The present invention relates to a composition for inhibiting proliferation of tumor comprising Rubus coreanus extract as effective component. Specifically, the Rubus coreanus extract binds to PD-L1 present on the surface of cancer cells, thus blocking the interaction between cancer cells and PD-1 on the surface of T cells to activate T cells and exhibit an inhibitory effect on tumor proliferation, and it shows an excellent anti-tumor immune activity in humanized PD-1 animal model induced with MC38 colorectal cancer expressing human PD-L1 and also a synergistic effect when co-administered with anti-cancer agents.
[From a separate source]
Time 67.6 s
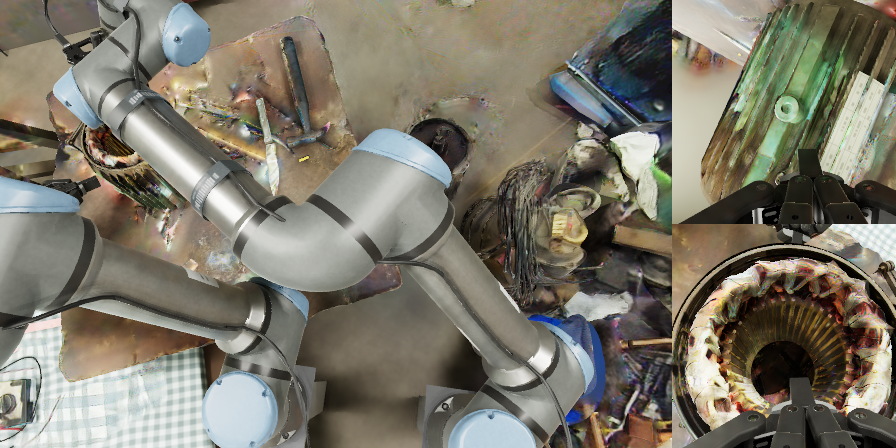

BRIEF DESCRIPTION OF THE DRAWINGS

FIGS. 1A to 1F present the results of determining the immune checkpoint (PD-1/PD-L1) binding inhibitory effect of Rubus coreanus extract and the positive control (αPD-1). In FIG. 1A, the competitive enzyme-linked immunosorbent assay (Competitive ELISA) was used to assess the inhibitory activity of Rubus coreanus extract on PD-1/PD-L1 binding. FIG. 1B displays the result of determining the inhibitory activity of the positive control (αPD-1) on PD-1/PD-L1 binding using Competitive ELISA. FIGS. 1C and 1D show the result of determining cytotoxicity of Rubus coreanus extract in PD-1/NFAT Luciferase Reporter Jurkat T cells (constantly expressing PD-1 protein) and PD-L1/aAPC CHO-KI cells (constantly expressing immune checkpoint PD-L1 protein), respectively. FIG. 1E shows the result of determining, by using the NFAT luciferase reporter assay, the inhibitory activity of Rubus coreanus extract on PD-1/PD-L1 binding. FIG. 1F shows the result of determining the inhibitory activity of the positive control (αPD-1) on PD-1/PD-L1 binding using the NFAT luciferase reporter assay. The symbols *, **, and *** indicate a statistically significant decrease in inhibitory activity of Rubus coreanus extract or the positive control (αPD-1) on PD-1/PD-L1 binding compared to the untreated control, where * denotes p<0.05, ** denotes p<0.01, and *** denotes p<0.001. “ns” indicates no statistically significant change.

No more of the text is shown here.